The primary analysis used global measures of both function and structure, which have lower variability due to averaging out much of the measurement noise. Results were very similar when using localized analyses, which compared the average sensitivities at 21 visual field locations against the RNFLT within the corresponding 80° sector, strengthening our confidence in the conclusions. With our current data, the higher variability precludes performing more localized or pointwise analyses, but these would be of interest once more data is available.

Even with global measures, the goodness-of-fit indexes reported in Table 2 are weaker than those typically recommended when using SEMs. Commonly-used definitions of a “good fit” would be a TLI > 0.95, or AGFI > 0.90; various cutoffs for RMSEA have been suggested from <0.05 to <0.10. However, use of these kinds of fixed cutoffs has been criticized, because it does not take into account the nature of the data or of the research question. In particular, AGFI reflects the percentage of variance explained, adjusted for the number of free parameters, analogous to the more familiar adjusted R2 for regression models. Given the well-known variability of perimetric measures in particular,, a method that can explain 60% to 70% of the variance in the rate of change between two visits should probably be considered as an impressively good fit to the data; the standard SEM cutoff of explaining 90% of the variance is unrealistic given the level of measurement variability.

The conclusions drawn are specific to the test modalities used. In particular, minimum rim width (MRW) may show changes sooner than RNFLT. It could be hypothesized that the observed time lag may not be present or may even be reversed, when considering MRW versus SAP instead of RNFLT versus SAP.
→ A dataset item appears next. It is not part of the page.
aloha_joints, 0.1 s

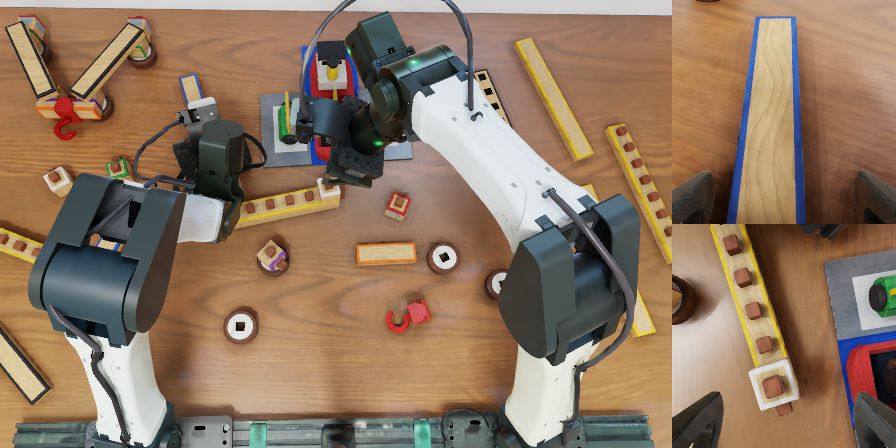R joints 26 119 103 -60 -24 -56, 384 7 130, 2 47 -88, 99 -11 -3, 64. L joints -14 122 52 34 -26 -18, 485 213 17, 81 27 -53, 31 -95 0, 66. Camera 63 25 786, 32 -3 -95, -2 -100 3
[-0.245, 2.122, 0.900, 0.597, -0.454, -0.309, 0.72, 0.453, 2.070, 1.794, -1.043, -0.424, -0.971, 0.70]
SAP sensitivities were transformed onto a linear 1/Lambert scale before averaging, because this has been reported as resulting in a more linear structure-function relation., However, the true relation may be better represented by a nonlinear or segmented linear fit. The Size III stimulus is larger than Ricco's area in early glaucoma, potentially causing SAP to underestimate RGC loss and hence RNFL thickness; whereas at more damaged locations Ricco's area expands and exceeds this stimulus size.– For this study, information was averaged across multiple locations, often including some locations with sensitivities above this break point and others below, and so the impact of this caveat is hard to predict; but it seems unlikely that it would cause functional changes to artefactually appear to precede structural changes as seen in our results.

A final caveat is that the cohort consists mostly of patients with early glaucoma or glaucoma suspects. Furthermore, both eyes are tested even if only one eye has developed glaucomatous damage, on the basis that the fellow eye is at increased risk of developing glaucoma., Indeed, only 19% of eyes had MD worse than −3 dB at the start of their series, and 8% worse than −6 dB. The presence and magnitude of the time lag between changes in function and in RNFLT may vary through the course of the disease process.

In summary, we present evidence of a time lag of several months, whereby loss of visual function precedes and is predictive of thinning of the RNFL in human glaucoma. This does not negate previous findings suggesting that change in RNFLT may be detectable sooner using current testing techniques, because of lower variability, meaning that less change is needed to be outside normal limits. However, the presence of a time lag should be taken into account when considering the pathophysiologic mechanisms that cause glaucomatous damage. It also encourages the development of improved and less variable functional testing, and use of alternative structural measures, which may allow earlier detection of damage and provide better prognostic information about disease progression.